Impact of inhibitor treatment on eukaryotic ribosome biogenesis highlights the dynamics of the pathway. (A) The purification of the bait protein (light green protein) results in the copurification of a steady state particle population (indicated by curves) containing several distinct particles representing different maturation stages. (B) Upon short term inhibitor treatment (t_short) particles accumulate at the stage where the protein target is implicated in ribosome biogenesis, resulting in an entrapment of assembly factors that would be released after the block (magenta protein). This entrapment can cause a secondary blockage at earlier stages. Since downstream processes are not hindered at the time of drug application, these maturation steps still proceed for a certain period of time. Hence, assembly factors that leave the particle before the block (orange protein) will decrease in the particle population. However, also assembly factors that would bind downstream of the block (dark green protein) will decrease in the purification. Assembly factors that bind before the bait protein and would be released after the removal of the bait protein (blue protein) remain unchanged. (C) After long term treatment (t_long) a segregation of the particle population occurs, resulting in early population lacking factors (magenta factor) that are entrapped on the later population. Unassembled (orphan) proteins which cannot find their designated particle anymore (dark green factor) become degraded or precipitate. Dashed arrows symbolize the complex disassembly, recycling and association cycles of assembly factors during ribosome biogenesis.
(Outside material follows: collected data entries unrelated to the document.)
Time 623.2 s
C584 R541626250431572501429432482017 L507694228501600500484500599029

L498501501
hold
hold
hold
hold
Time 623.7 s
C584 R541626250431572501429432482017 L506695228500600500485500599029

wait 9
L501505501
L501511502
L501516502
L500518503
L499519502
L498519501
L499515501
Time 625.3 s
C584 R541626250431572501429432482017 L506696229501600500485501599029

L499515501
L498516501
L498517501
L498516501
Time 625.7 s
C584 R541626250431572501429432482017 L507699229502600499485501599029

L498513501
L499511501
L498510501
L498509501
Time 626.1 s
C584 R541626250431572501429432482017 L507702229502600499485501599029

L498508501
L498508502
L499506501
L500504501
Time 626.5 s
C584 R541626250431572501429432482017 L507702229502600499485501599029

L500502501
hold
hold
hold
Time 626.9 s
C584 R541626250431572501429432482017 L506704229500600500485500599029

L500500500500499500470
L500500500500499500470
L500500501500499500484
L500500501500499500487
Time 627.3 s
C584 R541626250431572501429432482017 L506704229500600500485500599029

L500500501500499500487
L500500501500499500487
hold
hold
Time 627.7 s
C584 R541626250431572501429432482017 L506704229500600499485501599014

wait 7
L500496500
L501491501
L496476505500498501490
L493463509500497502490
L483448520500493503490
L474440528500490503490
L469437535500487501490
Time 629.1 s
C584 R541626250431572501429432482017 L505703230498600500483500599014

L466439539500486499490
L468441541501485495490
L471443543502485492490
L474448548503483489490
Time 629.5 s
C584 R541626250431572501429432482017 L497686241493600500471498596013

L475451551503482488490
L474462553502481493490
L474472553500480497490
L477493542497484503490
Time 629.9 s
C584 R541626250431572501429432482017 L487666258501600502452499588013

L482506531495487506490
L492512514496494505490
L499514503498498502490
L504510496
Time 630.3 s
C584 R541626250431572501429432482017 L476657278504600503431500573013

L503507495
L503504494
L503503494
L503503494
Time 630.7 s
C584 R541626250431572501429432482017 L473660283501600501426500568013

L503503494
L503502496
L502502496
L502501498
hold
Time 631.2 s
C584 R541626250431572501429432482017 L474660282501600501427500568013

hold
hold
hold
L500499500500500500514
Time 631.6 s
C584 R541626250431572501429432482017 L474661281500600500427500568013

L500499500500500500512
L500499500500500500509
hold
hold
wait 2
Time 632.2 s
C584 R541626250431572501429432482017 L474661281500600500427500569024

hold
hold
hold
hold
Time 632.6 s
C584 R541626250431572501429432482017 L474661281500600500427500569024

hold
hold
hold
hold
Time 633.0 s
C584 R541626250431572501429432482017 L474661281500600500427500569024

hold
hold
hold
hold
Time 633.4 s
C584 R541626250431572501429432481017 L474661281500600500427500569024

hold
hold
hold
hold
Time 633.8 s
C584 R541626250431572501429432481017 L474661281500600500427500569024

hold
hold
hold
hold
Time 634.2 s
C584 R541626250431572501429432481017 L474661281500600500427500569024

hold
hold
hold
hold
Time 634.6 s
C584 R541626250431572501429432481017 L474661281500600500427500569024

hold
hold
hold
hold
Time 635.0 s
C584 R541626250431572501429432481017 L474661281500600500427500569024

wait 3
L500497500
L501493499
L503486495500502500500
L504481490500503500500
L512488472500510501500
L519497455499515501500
Bars represent particle-bound state of assembly factors (bound AF).

Figure 4

Diazaborine treatment allows tracing the ribosome biogenesis pathway from the nucleolar to the early cytoplasmic stage. While the steady state population of Nog1 in untreated cells (diazaborine t₀) mainly contains 27SB pre-rRNA representing late nucleolar and early nucleoplasmic particles, treatment with diazaborine leads to a steady shift to a cytoplasmic population shortly after export. Since Nmd3 and Tif6 are the last two factors that leave the 60S-precursor before subunit joining, their cytoplasmic pool is significantly larger than the ones of Rlp24, Bud20 and Nog1, which dissociate shortly after export. As a consequence, significant amounts of Nmd3 and Tif6 can still be recycled shortly after drug application, while the recycling of Rlp24, Bud20 and Nog1 is blocked immediately (diazaborine t < 5 min). This fact allows tracking the particles that already contained Nog1 at the time of diazaborine application over time. The small nucleolar peak of Nog1 originates from de novo synthesis and import of Nog1, which is not affected by diazaborine and becomes detectable after about 15 minutes of drug treatment (diazaborine t >>5 min) [63].